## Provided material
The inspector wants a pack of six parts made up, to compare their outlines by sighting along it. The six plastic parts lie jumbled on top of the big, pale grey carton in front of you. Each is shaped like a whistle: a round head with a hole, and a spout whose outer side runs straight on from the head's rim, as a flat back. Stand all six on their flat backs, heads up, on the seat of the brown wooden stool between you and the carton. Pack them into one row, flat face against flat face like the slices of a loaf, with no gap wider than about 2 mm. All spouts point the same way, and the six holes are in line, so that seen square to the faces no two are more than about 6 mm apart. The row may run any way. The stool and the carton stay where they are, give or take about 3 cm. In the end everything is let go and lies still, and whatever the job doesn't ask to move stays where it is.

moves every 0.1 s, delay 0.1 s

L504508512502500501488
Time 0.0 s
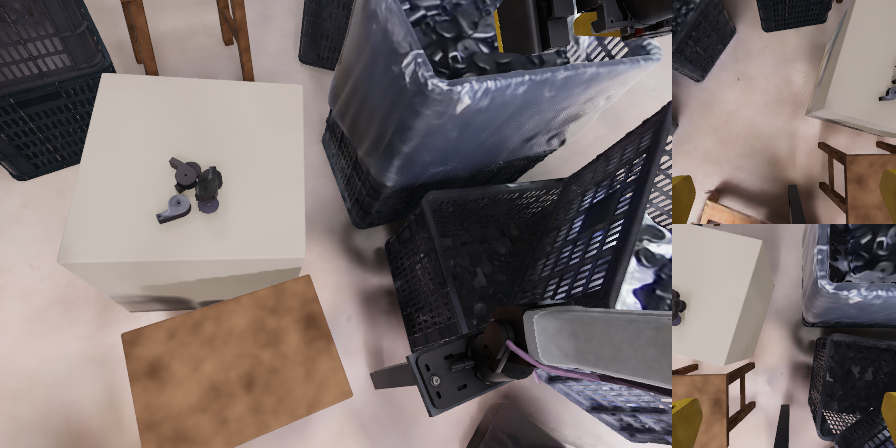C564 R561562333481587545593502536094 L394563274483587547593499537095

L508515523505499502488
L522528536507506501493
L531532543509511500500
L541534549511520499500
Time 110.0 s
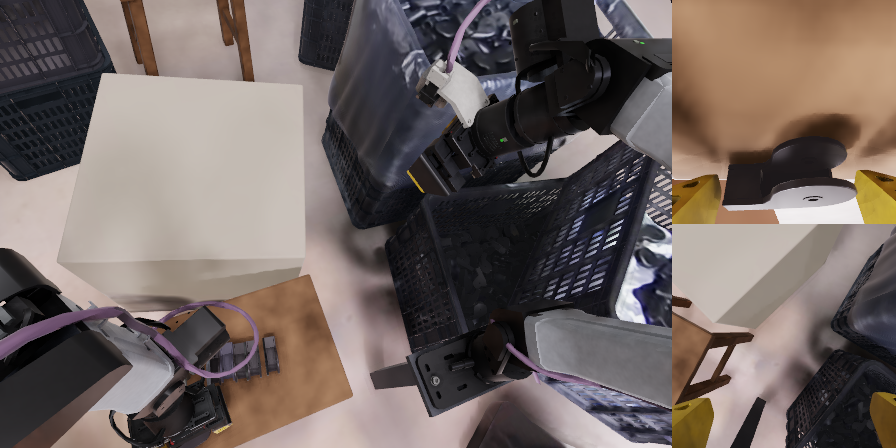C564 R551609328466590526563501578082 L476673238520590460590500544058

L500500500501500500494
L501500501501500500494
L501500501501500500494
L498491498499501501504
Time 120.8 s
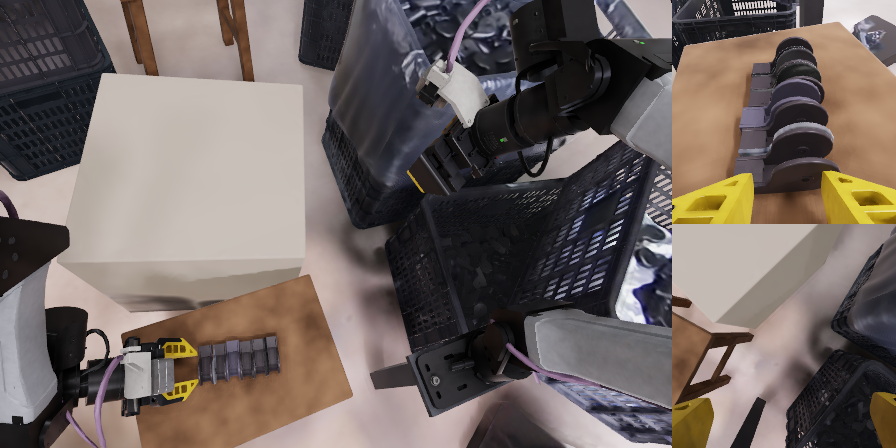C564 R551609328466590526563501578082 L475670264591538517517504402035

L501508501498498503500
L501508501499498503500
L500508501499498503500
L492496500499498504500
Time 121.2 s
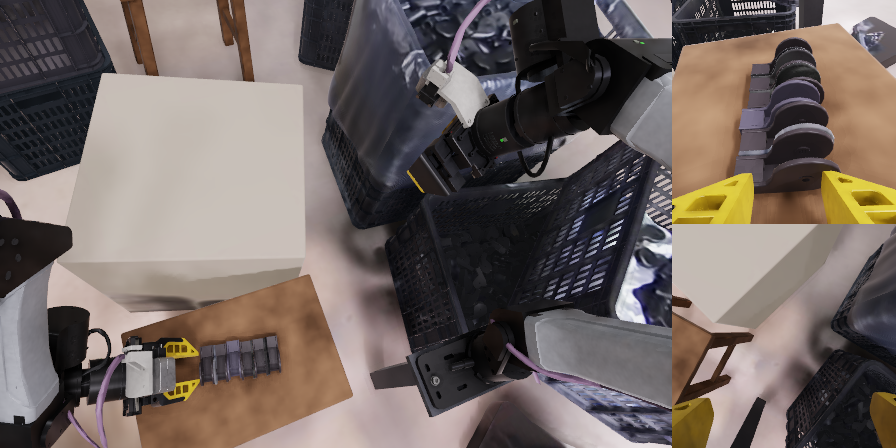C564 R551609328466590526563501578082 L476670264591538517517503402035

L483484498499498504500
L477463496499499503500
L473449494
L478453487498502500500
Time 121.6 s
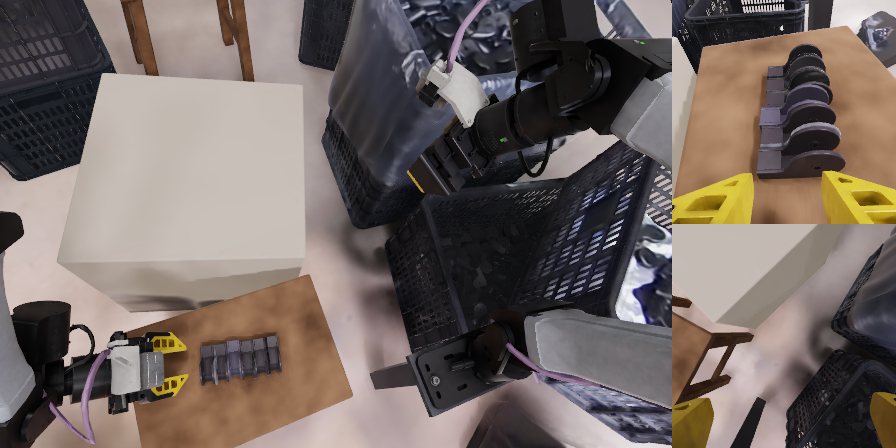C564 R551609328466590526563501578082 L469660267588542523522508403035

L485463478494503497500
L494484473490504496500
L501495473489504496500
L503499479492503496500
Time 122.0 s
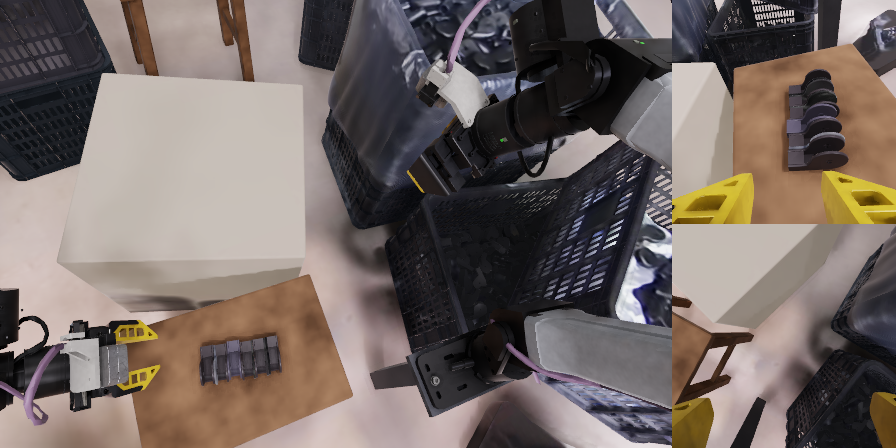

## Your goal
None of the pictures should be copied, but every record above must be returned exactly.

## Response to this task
The inspector wants a pack of six parts made up, to compare their outlines by sighting along it. The six plastic parts lie jumbled on top of the big, pale grey carton in front of you. Each is shaped like a whistle: a round head with a hole, and a spout whose outer side runs straight on from the head's rim, as a flat back. Stand all six on their flat backs, heads up, on the seat of the brown wooden stool between you and the carton. Pack them into one row, flat face against flat face like the slices of a loaf, with no gap wider than about 2 mm. All spouts point the same way, and the six holes are in line, so that seen square to the faces no two are more than about 6 mm apart. The row may run any way. The stool and the carton stay where they are, give or take about 3 cm. In the end everything is let go and lies still, and whatever the job doesn't ask to move stays where it is.

moves every 0.1 s, delay 0.1 s

L504508512502500501488
Time 0.0 s
C564 R561562333481587545593502536094 L394563274483587547593499537095

L508515523505499502488
L522528536507506501493
L531532543509511500500
L541534549511520499500
Time 110.0 s
C564 R551609328466590526563501578082 L476673238520590460590500544058

L500500500501500500494
L501500501501500500494
L501500501501500500494
L498491498499501501504
Time 120.8 s
C564 R551609328466590526563501578082 L475670264591538517517504402035

L501508501498498503500
L501508501499498503500
L500508501499498503500
L492496500499498504500
Time 121.2 s
C564 R551609328466590526563501578082 L476670264591538517517503402035

L483484498499498504500
L477463496499499503500
L473449494
L478453487498502500500
Time 121.6 s
C564 R551609328466590526563501578082 L469660267588542523522508403035

L485463478494503497500
L494484473490504496500
L501495473489504496500
L503499479492503496500
Time 122.0 s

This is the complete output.